Nelle Res Novæ del 4 agosto, padre Claude Barthe scrive: «Leone XIV, è un fatto, è responsabile dell’eredità di Francesco. Questa eredità, fondamentalmente conciliare, se si escludono la sinodalità, che resiste a qualsiasi tentativo di definizione precisa, e l’impegno ecologico, può essere riassunta in tre testi: Amoris Laetitia e Fiducia Supplicans, sulla morale del matrimonio, e Traditionis Custodes sulla liturgia tradizionale».

 

Sulla moralità del matrimonio, prosegue, «tutta la difficoltà di Amoris Laetitia si concentra nel paragrafo 301, da cui si potrebbe ricavare la seguente proposizione: “Alcuni di coloro che vivono in adulterio, anche se conoscono la norma che stanno trasgredendo, potrebbero non essere in stato di peccato mortale”».

 

«Leone XIV dovrebbe abbracciare questo insegnamento bergogliano, che mina gravemente la santità del matrimonio. Aggirarlo abilmente, indirettamente, non sarà sufficiente per invalidarlo. Dovrà necessariamente approvarlo o annullarlo. La Chiesa, infatti, è custode del contenuto della Rivelazione e della dottrina di fede e morale a cui bisogna aderire per essere salvati. […]»

 

«Non ci si può accontentare, a difesa della fede, di dichiarazioni che mitighino tale eterodossia o la controbilancino con insegnamenti contrari che tuttavia lascino intatta la dottrina difettosa.
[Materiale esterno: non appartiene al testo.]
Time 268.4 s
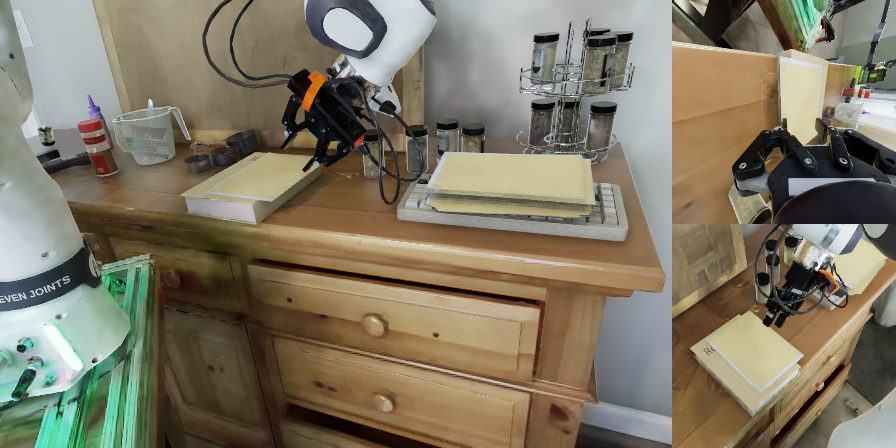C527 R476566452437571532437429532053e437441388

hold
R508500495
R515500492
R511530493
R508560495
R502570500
È necessario, per la salvezza delle anime, sradicare la falsa dottrina».

 

Riguardo alla Messa tradizionale, padre Barthe osserva che «a causa di papa Bergoglio, la questione è diventata molto semplice: tutto l’approccio repressivo di Traditionis Custodes si basa, infatti, sul suo articolo 1: ‘I libri liturgici promulgati dai santi pontefici Paolo VI e Giovanni Paolo II, in conformità con i decreti del Concilio Vaticano II, sono l’unica espressione della lex orandi del Rito Romano (…)»

 

«Secondo Traditionis Custodes, a seguito della riforma conciliare, la liturgia romana precedente a questa riforma ha quindi perso il suo status di lex orandi. […] (Certamente) è estremamente auspicabile che il nuovo papa conceda a questa liturgia, direttamente o indirettamente, maggiore libertà. Ma, nonostante ciò, resta da insegnare nella Chiesa la seguente proposizione: “I libri liturgici in vigore prima della riforma di Paolo VI non esprimono la lex orandi del Rito Romano”»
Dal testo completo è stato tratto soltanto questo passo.